During the arrest, police seized three high-end Android phones believed to have been used for malware development, testing, and distribution. Digital logs recovered from the devices reportedly show how the applications were shared and payments received, offering investigators rare insight into the backend supply chain of cyber fraud.

Rajak hails from Jamtara, a district long associated with organised cybercrime operations ranging from phishing and fake call centres to digital extortion. Police described him as a BA graduate who operated on the technical periphery of this ecosystem, enabling fraud rather than executing it.

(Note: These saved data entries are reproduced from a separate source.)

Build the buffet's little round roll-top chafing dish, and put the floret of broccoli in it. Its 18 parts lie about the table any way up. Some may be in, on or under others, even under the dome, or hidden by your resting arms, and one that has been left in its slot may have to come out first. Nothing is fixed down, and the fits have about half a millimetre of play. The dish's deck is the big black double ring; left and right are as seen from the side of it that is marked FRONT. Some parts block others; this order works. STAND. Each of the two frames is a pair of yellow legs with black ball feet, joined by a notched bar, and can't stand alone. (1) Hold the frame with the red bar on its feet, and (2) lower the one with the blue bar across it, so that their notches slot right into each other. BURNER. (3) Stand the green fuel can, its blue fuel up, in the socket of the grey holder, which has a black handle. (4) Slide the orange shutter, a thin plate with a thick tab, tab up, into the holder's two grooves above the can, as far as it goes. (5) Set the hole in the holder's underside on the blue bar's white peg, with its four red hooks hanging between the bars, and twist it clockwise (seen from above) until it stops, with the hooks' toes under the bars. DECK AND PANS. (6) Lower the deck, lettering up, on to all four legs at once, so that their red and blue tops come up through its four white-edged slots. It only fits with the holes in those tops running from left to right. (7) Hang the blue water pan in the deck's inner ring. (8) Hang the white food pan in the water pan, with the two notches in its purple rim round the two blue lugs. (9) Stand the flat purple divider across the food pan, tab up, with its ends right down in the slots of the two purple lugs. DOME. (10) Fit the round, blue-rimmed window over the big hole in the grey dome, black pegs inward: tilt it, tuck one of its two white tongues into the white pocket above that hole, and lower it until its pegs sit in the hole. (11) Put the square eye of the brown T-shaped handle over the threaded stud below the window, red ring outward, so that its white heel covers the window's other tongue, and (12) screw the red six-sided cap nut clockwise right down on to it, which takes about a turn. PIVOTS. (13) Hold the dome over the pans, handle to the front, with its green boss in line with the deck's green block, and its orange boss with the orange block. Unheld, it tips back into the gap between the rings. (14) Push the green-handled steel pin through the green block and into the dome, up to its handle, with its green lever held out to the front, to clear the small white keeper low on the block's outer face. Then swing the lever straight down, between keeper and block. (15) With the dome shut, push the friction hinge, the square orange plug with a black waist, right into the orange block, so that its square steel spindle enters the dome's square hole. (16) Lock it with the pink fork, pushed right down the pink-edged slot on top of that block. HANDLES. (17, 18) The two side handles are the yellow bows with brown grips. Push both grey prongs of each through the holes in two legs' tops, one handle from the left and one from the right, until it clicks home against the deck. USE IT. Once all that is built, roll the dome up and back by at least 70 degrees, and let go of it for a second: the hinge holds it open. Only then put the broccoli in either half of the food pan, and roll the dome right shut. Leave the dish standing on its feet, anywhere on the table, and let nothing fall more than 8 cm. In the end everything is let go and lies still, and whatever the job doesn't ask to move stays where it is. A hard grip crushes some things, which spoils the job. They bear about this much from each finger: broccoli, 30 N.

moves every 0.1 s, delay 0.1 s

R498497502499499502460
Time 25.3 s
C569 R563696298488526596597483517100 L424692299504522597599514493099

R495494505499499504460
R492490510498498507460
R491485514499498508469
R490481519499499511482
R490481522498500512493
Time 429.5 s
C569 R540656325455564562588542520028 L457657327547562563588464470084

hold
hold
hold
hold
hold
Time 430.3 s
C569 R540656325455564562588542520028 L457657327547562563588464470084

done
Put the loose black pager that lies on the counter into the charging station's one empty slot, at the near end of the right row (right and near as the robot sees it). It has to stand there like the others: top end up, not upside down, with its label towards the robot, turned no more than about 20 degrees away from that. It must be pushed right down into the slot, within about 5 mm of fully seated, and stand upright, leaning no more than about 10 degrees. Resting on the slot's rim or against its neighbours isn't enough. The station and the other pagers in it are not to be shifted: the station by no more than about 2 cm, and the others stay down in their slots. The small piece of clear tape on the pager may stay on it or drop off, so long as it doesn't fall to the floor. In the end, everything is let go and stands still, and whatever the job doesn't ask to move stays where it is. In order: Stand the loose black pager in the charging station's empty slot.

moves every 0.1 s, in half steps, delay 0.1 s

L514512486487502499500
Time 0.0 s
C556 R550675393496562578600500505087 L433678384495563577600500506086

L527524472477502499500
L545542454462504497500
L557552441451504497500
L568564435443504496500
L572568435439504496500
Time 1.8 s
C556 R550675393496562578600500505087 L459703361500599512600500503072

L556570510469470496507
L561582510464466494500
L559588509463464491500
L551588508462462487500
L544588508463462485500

He has previously been named in cheating cases registered in Mumbai and Ranchi under provisions of the Bharatiya Nyaya Sanhita and the Information Technology Act. Law enforcement officials noted that cybercrime networks increasingly rely on such division of labour - with callers, developers, and money handlers operating from different locations - making them harder to dismantle through isolated arrests.

The Delhi Police said the investigation is ongoing and that digital evidence is being analysed to identify other fraud operators who purchased the malicious APKs, as well as additional victims whose losses may not have been formally reported.

Officials noted that while public advisories often focus on warning citizens against installing unknown apps, far less attention is paid to the underground market that designs and distributes such tools. Detecting these financial and technical linkages early, investigators said, requires robust forensic scrutiny and transaction analysis - an area where auditing services in india become crucial in uncovering hidden money trails and systemic misuse.

As smartphones increasingly mediate everyday financial activity, authorities warned that even inexpensive pieces of malicious code can quietly erode trust, drain savings, and sustain a nationwide shadow economy extending far beyond a single arrest in Jharkhand.